Ph. D. -- Dalhousie University, 2008
Ottawa :Library and Archives Canada = Bibliothèque et Archives Canada,[2009]
4 microfiches
Includes bibliographical references.
'Background'. Partial or total overnight sleep deprivation has been shown to produce immediate antidepressive effects in about half of patients suffering from depression. This very rapid and robust response creates an opportunity to investigate the neurochemical changes associated with the improvement of depressive symptoms. 'Objectives'. Neurochemical correlates of responses to sleep deprivation were assessed in two brain regions of eleven young women with unipolar depression and of healthy controls, using localized proton magnetic resonance spectroscopy (1H-MRS) in a 1.5 tesla magnet. Neurochemical responses to sleep loss were expected to differ between depressed and control participants, and to correlate with the degree of mood improvement shown. 'Methods'. Participants were scanned on baseline day and at the same time of day 24 h later after having had the opportunity to sleep for only 2.5 h (22:30-01:00).

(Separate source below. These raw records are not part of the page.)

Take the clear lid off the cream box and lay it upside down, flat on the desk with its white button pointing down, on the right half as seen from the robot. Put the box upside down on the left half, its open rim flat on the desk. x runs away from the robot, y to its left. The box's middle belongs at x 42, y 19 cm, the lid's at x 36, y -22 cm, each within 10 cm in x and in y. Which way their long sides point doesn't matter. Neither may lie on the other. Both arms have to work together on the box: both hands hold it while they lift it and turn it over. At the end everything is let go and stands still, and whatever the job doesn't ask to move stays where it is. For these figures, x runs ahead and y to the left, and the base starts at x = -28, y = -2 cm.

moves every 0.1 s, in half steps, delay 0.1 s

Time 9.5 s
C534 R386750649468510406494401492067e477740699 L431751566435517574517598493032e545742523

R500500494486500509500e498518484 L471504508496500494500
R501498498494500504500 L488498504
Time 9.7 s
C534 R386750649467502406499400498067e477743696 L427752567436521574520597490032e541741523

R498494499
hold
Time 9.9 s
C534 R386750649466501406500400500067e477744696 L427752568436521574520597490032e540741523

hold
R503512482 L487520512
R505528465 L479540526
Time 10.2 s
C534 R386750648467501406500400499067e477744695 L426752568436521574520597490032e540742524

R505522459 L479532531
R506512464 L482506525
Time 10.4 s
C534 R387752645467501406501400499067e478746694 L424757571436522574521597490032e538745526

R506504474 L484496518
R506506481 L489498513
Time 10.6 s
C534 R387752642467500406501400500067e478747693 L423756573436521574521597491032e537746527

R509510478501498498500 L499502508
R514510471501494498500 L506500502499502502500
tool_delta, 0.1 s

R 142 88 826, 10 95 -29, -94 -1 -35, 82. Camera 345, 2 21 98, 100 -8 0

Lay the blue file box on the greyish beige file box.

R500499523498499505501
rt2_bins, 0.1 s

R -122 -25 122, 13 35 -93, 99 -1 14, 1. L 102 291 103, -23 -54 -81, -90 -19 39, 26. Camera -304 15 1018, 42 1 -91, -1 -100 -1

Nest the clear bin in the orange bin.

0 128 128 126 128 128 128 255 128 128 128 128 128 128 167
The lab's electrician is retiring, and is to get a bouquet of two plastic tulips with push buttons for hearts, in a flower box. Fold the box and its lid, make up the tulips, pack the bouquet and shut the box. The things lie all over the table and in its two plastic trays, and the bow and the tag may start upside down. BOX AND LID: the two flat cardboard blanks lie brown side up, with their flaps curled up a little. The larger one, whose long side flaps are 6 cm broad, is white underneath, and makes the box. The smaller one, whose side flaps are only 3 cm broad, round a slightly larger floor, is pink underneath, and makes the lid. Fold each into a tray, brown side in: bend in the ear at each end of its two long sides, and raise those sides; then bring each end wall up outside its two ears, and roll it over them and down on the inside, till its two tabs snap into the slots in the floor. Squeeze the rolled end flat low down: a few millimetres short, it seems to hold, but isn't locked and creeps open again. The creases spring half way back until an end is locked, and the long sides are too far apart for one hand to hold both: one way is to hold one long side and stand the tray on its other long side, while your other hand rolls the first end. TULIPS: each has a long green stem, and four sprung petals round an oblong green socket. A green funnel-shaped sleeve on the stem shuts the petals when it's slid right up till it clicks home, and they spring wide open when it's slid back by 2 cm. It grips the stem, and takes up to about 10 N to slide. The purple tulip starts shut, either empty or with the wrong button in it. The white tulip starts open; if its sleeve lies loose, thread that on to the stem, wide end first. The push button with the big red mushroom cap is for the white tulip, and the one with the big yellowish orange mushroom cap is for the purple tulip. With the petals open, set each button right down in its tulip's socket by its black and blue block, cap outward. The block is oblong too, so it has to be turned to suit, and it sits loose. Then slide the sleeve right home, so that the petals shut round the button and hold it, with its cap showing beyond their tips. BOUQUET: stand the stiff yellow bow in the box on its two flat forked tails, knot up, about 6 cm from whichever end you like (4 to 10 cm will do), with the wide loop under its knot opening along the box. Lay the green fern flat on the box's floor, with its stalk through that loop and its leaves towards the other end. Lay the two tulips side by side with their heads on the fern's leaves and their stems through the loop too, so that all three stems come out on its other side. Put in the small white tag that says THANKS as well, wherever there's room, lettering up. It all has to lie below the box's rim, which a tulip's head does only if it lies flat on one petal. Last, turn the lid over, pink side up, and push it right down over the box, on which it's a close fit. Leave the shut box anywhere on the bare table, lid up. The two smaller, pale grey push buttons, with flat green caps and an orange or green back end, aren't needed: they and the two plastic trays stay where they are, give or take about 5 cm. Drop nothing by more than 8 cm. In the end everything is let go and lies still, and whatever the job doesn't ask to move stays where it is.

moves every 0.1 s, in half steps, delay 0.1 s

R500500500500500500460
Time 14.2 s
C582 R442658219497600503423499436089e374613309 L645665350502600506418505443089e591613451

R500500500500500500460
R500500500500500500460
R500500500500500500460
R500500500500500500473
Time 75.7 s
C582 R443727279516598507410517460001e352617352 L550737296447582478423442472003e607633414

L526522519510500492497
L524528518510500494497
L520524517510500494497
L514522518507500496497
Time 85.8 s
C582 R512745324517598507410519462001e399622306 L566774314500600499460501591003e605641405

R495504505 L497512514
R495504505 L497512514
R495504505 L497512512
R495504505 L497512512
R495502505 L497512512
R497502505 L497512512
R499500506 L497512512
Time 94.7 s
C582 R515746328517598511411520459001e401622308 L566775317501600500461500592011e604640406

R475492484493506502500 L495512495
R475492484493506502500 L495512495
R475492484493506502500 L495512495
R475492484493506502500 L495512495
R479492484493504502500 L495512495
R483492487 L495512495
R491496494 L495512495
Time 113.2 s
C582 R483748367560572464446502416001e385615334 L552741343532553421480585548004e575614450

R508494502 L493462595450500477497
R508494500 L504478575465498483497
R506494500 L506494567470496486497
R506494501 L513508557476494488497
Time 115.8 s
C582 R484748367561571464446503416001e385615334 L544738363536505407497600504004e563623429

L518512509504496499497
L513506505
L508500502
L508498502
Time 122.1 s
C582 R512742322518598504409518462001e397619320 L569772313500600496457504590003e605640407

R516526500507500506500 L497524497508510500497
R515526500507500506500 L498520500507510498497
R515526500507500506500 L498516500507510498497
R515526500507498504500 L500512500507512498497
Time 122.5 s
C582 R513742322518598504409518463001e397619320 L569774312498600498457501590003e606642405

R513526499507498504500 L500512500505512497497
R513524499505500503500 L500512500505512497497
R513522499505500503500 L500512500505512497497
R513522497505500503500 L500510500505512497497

Two spectroscopic volumes were selected: the left anterior dorsal prefrontal (LADPF) region and the pons. Three neurochemical signals were analysed, in reference to internal water (H2O): 'N'-acetylaspartate (NAA), Choline compounds (Cho), and total creatine-plus-phosphocreatine (tCr). Changes in the severity of depressive symptoms were monitored repeatedly using the Profile of Mood States (POMS) and a short version of the Hamilton Depression Inventory (HDI). 'Results'. About half the depressed participants showed at least 30% improvement in HDI mood (Responders), while the remainder showed no change or worsening in mood after sleep restriction (Non-responders). Baseline pontine Cho:H2O values were abnormally low in subsequent Non-responders but not in subsequent Responders to sleep loss. After sleep restriction, a significant 17.9% increase in mean Cho:H2O was observed in the LADPF region of the Depressed group, and a 20.1% decrease in pontine tCr:H 2O of Depressed and Control groups combined. At baseline, greater sadness (HDI) in depressed participants was associated with lower prefrontal NAA:H 2O. After sleep restriction, an improvement in Fatigue (POMS) in depressed participants was correlated with the degree of reduction in pontine Cho:H 2O. 'Conclusions'. Phospholipid metabolism appears to be implicated in the antidepressant effects of sleep deprivation in both pontine and LADPF regions. Changes in creatine metabolism in the pons after sleep restriction may be found in both healthy and depressed people.